In 12 months, The Zummers have gone from playing backyards to headlining regional festivals.
Over the last year, the quartet of genre-bending rockers has taken top honours at both the Crystal Lounge’s Whistler Music Search and the Brackendale Art Gallery’s Battle of the Bands. The band—featuring Tom Csima, Mikey Muscat, Alex Drapeau and Jessie Richards—has crisscrossed the province, played to festival crowds from Prince George to Squamish and tracked five songs at Holy Cow Studio in Kamloops.
But it’s "Grenoble," a “last-minute add-on” written a few weeks before they hit the studio, that marks their official arrival.
“When we were deciding which song to choose as the first single to release, it was very difficult,” Csima says. “We have such a diverse and eclectic range of influences and song styles, but we felt 'Grenoble' had all the elements that make up The Zummers. It was unique and catchy and a great sample for what is to come.”
"Grenoble" blends folk-rock roots with funk and disco, drawing comparisons to Steely Dan and Dire Straits. The song is named for the French Alpine town where Csima once lived in a “dingy apartment” during a transitional time.
“I had just left New Zealand where I had my PR, and followed my girlfriend back to France,” he says. “Shortly after moving there we found out she was pregnant with our son… We only had one key fob, so she used to have to throw it down to me from her fifth-floor window. I always found this kind of ridiculous, and imagined how we must have looked to our neighbours… in the dark trying to catch keys flying down from above.”
That mental image sat in his lyric notebook for years.
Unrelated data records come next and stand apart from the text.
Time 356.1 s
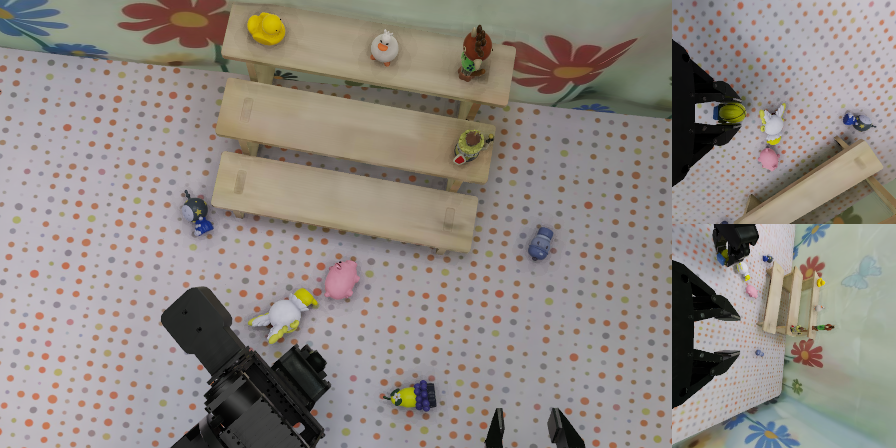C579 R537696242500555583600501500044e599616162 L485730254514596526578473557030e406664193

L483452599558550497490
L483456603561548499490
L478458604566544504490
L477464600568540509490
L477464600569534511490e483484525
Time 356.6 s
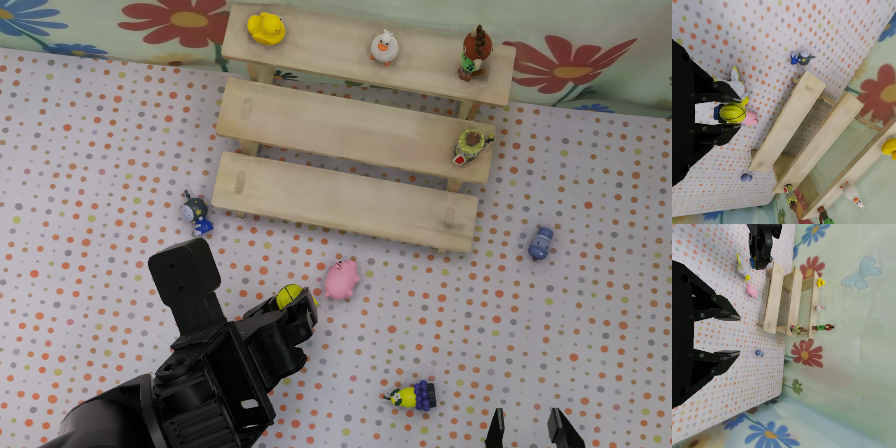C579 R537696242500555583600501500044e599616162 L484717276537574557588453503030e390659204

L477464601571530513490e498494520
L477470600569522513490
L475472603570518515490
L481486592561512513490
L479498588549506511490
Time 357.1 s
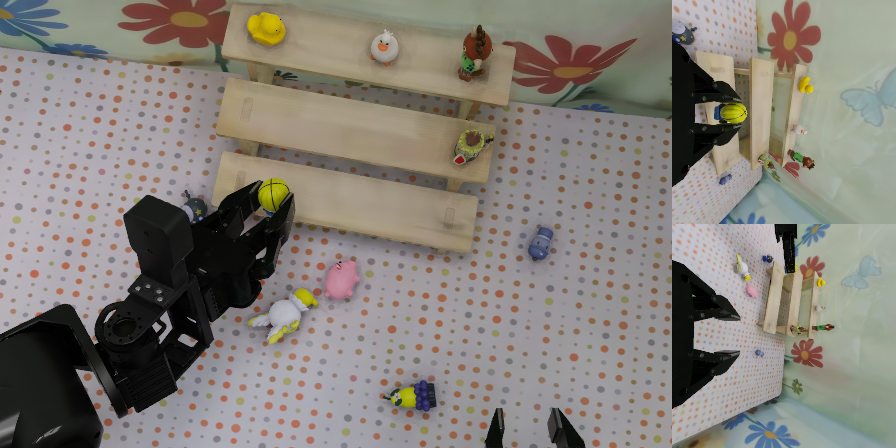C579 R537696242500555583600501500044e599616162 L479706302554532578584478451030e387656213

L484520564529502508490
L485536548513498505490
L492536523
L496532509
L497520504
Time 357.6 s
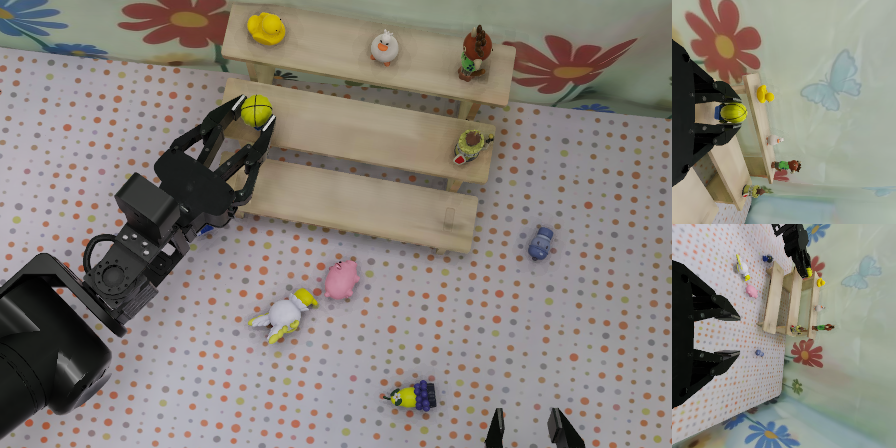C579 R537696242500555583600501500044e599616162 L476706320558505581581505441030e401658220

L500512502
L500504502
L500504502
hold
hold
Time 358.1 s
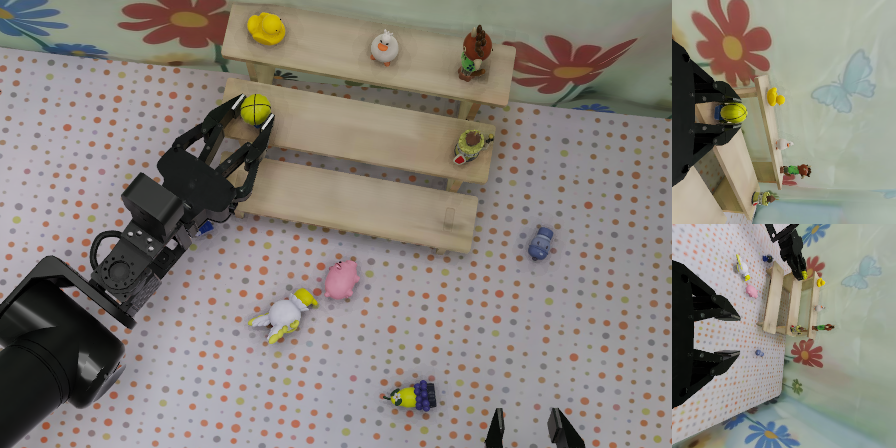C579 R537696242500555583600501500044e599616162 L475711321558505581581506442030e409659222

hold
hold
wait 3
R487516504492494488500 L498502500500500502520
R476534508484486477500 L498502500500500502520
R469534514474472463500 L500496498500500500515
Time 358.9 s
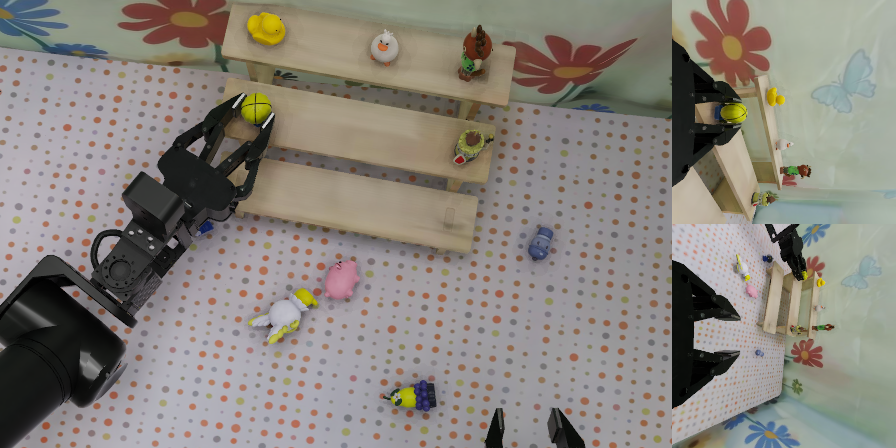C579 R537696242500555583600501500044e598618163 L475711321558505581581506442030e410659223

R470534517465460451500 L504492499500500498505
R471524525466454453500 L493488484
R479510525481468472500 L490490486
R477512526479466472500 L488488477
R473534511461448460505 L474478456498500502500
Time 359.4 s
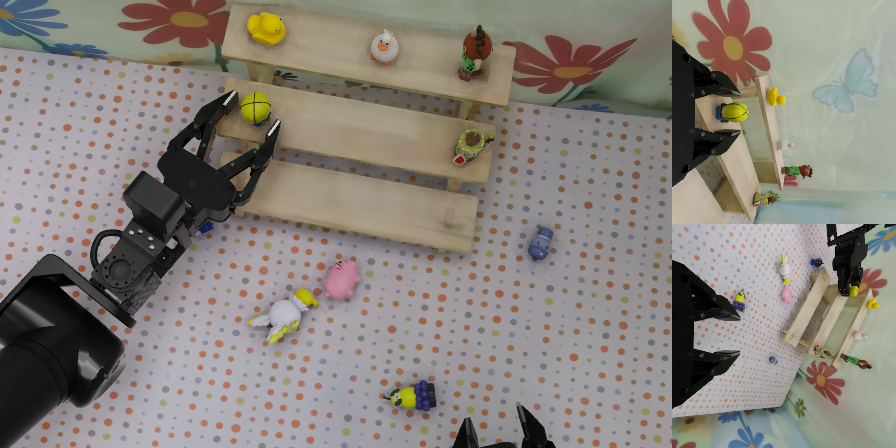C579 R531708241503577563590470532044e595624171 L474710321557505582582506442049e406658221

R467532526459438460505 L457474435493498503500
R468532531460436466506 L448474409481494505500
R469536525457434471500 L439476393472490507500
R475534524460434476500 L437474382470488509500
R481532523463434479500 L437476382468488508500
“I wrote some lines about it which marinated for a few years unfinished, but eventually shaped into a full song,” Csima says. “The apartment and our living situation is a bit of a metaphor for our lives, and how we just made it work, despite the challenges, and still always found a way to appreciate the beauty of it.”
Musically, the track showcases each Zummer at full tilt.
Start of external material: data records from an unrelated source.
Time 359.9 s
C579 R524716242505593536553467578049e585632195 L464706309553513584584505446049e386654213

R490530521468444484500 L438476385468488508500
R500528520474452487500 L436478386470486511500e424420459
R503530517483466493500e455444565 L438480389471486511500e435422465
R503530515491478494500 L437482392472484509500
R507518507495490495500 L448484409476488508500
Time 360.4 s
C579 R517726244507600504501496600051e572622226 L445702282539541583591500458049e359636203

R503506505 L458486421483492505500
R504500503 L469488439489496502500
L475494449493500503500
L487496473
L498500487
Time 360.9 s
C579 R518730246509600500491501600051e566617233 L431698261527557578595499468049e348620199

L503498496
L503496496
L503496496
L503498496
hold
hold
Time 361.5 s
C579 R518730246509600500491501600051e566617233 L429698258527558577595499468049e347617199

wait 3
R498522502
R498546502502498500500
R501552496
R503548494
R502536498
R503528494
Muscat drums and pairs the organ with his backing vocals on the track’s infectious chorus. Drapeau contributes mandolin and slide guitar, interweaving with Csima and Muscat’s vocals to produce a “haunting harmony.” And Richards’ bassline anchors the song’s climactic final section, just before the beat breaks open and a French mademoiselle’s voice glides into the mix.
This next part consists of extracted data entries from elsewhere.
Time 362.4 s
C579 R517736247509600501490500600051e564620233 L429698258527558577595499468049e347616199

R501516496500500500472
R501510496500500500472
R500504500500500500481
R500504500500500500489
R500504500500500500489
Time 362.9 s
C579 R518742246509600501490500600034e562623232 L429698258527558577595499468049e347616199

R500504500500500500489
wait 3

The Zummers’ style, explains Csima, is somewhat blended.
“It’s always really difficult to pin down a genre,” he muses. “We like to say we have some rock bangers like The Strokes, but the soul of Alabama Shakes, and I'm cautious of the absurdity of comparing ourselves to The Beatles, but we love vocal harmonies and have a wide range of song styles, similar to what you would see on the later Beatles albums.”
To celebrate "Grenoble’s" release, the band is kicking off a mini-tour around southern B.C.
Their first stop, on Aug. 15, is at the Heatley Pub in Vancouver, where they’ll be joined by Leah Barley and Myles from Home, before heading to the Rogue Arts Festival in Sechelt on Aug. 16. The tour culminates in a homecoming—a free double-set gig on Aug. 17 at Collins Cross Farm as part of the Slow Food Cycle after-party. There, the band will team up with food truck The Silver Chook and Pemberton Brewing to cap their summer with, as Csima puts it, “a bit of a love letter to the valley.”
Although early buzz around "Grenoble" has raised expectations, Csima remains grounded in the community that propelled The Zummers forward from the beginning.
“We have been so incredibly lucky to get to play some big shows locally in our very short time as a band,” he says. “The local audience always brings such an infectious energy and enthusiasm. We feel we owe our success so far to the word of mouth of our local fans, and we hope that they dig our songs and get to enjoy them wherever they’d like.”
Csima says "Grenoble" is just the beginning for the band’s original music.
“This is the first of many,” he says. “We are continuing to write new music faster than we can record and release it.”
For now, "Grenoble" plays like a groove-laced postcard from the edge of adulthood—hopeful, chaotic and unmistakably Zummers.